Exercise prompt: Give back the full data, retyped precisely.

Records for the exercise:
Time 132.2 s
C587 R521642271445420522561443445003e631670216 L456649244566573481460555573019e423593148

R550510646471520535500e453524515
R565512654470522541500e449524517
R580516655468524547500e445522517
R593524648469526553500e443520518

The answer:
Time 132.2 s
C587 R521642271445420522561443445003e631670216 L456649244566573481460555573019e423593148

R550510646471520535500e453524515
R565512654470522541500e449524517
R580516655468524547500e445522517
R593524648469526553500e443520518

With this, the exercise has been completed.